After three days on the medication, which didn’t seem to be making much of a difference, I walked her over to the public health unit, plopped her on the scale and stared at the numbers. I had last weighed her on Monday. This was Friday. In those five days, she had gained one ounce. One! At a time when she was supposed to be gaining somewhere between 5-8 ounces a week (at least, that’s what I gathered from WHO and a couple other sources) and had spent hours of each day on the breast!
My body seemed to be capable of making enough milk to keep her going and to get her gaining a little bit of weight, but it just wasn’t enough. I was almost relieved when I stared at that scale and knew for sure that we needed to supplement. We weren’t going to give up the breastfeeding, but knowing that someone else could give her a meal too took a lot of pressure off of me. It was frustrating knowing that my body wasn’t quite up to the task, but given that my body’s response to pregnancy was copious amounts of vomiting, followed by diabetes, I wasn’t entirely surprised that my body wasn’t entirely cooperating with breastfeeding.
When my husband got home from work that night, I mixed up a bottle, handed it to him, and he fed our daughter. She looked a little confused by the whole thing, but she happily downed a few ounces of formula and then dozed off for the first time in hours.
Has it made a difference?
She’s sleeping better. She’s happier when she’s not eating because she’s not constantly hungry, which means I can set her down for a few minutes without her crying about it. She’s going through even more diapers than before and is back to pooping daily, rather than every couple of days. The poop smells weirder with formula, but I’ll happily take a smellier child over an underweight one.
The Monday after we started supplementing, I headed back to the public health unit to use their baby scale. I’d had to give her a bottle earlier because she’d emptied out my breasts and was hungry and my body wasn’t replenishing the milk quickly enough. She’d dozed off right after that. I was actually able to put her in the stroller and be the mother with the sleeping baby, rather than the screaming one. When she woke up while I was taking her clothes off before plopping her on the scale, she was happy and for once, didn’t cry about it. I was hoping desperately for a weight gain of at least 3 ounces, something to get us almost to six pounds. I set her down and then I stared at the scale. Then I blinked and looked again.
Six pounds, four-point-seven ounces.
Over the weekend, she had gained almost half a pound. This was the difference that the addition of 6-8 ounces of formula per day made. I almost burst into tears of relief right there.

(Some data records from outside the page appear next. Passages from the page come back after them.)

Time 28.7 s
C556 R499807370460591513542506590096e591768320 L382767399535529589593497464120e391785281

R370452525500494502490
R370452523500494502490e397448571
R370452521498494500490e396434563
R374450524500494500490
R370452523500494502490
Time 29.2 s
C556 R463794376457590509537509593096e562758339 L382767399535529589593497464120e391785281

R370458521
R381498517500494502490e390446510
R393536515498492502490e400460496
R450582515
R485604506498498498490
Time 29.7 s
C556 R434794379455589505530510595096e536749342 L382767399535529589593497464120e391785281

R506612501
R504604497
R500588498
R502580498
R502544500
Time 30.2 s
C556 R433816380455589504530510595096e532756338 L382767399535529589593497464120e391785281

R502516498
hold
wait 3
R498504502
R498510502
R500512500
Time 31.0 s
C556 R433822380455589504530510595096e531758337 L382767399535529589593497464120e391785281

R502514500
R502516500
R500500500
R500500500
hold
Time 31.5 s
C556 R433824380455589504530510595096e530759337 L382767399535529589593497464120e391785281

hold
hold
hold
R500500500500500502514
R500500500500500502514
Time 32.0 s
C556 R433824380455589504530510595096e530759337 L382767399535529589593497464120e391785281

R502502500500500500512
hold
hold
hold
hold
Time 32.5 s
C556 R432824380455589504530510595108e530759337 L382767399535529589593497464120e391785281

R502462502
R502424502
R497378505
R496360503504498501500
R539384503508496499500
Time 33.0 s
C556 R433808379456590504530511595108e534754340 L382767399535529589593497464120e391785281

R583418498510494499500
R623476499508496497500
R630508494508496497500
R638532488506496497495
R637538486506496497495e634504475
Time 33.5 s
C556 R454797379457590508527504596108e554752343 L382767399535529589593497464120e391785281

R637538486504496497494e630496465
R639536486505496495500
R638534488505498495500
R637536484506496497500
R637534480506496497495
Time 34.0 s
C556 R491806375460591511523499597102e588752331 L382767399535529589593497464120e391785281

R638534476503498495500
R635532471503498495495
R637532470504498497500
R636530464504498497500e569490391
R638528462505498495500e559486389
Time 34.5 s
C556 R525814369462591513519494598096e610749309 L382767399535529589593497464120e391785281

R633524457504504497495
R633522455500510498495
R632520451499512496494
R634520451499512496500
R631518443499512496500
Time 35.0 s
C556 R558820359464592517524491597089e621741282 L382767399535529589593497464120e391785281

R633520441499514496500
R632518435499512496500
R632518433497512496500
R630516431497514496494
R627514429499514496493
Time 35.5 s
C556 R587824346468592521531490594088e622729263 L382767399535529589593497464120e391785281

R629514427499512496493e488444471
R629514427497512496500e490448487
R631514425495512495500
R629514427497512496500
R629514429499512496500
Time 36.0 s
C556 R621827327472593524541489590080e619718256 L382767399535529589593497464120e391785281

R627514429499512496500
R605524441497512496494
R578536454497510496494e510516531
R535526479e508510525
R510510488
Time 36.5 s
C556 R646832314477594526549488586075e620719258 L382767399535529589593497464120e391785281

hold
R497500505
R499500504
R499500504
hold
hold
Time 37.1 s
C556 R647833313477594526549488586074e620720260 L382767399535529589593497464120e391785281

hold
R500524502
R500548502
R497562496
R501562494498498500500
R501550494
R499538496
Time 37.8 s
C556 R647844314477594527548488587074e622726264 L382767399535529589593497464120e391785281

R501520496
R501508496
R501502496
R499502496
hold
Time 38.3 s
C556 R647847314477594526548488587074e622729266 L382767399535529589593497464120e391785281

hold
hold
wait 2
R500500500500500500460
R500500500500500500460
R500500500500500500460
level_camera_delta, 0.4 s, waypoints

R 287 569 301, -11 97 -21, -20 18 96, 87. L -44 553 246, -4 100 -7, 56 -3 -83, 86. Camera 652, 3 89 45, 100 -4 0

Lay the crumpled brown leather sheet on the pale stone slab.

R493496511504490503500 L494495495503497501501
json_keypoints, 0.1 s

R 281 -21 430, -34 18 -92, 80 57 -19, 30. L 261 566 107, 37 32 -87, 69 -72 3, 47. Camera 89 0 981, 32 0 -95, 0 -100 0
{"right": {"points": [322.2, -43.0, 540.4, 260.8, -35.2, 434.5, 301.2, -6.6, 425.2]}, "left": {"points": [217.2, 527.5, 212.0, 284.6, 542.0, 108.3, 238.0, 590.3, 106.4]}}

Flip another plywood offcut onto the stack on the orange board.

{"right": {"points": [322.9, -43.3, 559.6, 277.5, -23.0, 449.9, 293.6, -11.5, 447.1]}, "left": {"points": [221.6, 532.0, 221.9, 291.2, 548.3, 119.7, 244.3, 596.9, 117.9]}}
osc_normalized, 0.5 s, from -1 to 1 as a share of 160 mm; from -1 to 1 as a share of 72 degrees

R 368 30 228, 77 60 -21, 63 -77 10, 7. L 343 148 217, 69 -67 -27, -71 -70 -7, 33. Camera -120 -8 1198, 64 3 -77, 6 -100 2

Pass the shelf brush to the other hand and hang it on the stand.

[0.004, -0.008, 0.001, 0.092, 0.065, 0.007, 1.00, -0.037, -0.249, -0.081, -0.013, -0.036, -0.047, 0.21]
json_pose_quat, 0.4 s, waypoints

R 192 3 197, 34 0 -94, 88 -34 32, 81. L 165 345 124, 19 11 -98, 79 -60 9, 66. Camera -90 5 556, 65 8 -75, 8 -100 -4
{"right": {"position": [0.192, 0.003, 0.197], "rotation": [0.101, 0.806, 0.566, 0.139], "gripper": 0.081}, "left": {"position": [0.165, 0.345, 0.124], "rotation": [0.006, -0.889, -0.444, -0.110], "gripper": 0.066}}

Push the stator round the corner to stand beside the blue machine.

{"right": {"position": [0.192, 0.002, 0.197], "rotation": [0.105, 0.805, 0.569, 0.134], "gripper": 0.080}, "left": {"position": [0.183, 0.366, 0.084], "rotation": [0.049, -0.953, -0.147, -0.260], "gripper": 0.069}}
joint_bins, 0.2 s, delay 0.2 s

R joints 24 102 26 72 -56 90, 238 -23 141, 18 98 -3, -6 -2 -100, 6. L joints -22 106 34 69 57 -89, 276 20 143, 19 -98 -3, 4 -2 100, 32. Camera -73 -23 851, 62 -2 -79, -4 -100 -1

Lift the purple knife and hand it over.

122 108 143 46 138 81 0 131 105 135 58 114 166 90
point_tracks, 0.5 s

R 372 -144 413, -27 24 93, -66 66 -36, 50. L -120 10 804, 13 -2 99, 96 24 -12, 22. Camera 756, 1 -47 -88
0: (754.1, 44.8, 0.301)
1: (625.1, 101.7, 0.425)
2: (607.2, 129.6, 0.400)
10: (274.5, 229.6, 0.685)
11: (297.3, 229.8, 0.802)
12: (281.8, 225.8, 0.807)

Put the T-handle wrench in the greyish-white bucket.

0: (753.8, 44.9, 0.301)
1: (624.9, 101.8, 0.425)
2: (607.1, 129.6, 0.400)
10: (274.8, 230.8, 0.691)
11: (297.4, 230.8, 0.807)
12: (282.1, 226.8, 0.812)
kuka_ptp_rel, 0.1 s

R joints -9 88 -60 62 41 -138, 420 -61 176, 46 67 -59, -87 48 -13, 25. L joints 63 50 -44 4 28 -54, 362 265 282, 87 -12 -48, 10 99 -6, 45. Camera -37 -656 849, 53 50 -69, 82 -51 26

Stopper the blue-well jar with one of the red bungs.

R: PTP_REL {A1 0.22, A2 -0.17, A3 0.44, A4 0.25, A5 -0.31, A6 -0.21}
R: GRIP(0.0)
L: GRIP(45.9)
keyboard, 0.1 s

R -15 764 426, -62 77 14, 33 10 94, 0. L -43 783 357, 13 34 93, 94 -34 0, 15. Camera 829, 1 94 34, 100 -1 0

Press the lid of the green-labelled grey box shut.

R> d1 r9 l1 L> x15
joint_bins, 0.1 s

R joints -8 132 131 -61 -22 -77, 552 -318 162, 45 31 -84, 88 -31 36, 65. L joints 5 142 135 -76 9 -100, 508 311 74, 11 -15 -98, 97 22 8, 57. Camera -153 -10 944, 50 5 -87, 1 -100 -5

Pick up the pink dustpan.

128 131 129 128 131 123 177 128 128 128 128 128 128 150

So now we are combo-feeding, or mixed feeding, or whatever else it’s called. I’m going to breastfeed as long as we can (or until we hit a year, because I doubt we’ll want to do it longer than that), and as much as I can, but she’s probably still going to get a bottle or two per day unless my milk supply suddenly and drastically increases. She’s content with different kinds of bottles and different kinds of nipples, the basic infant formula appears to be fine with her, and she doesn’t have a problem switching back and forth from breast to bottle. As I write this, she’s attached to my breast, but she’s getting a bottle at her next feed when my husband gets home from work.
I’ve definitely had moments of angst and frustration that my body’s not enough, but it’s been mingled with relief that she’s no longer hungry all the time and that she’s finally gaining weight. My tiny child now has ribs that don’t stick out, and legs that don’t look like sticks. She’s going to be okay, so we’re all happy.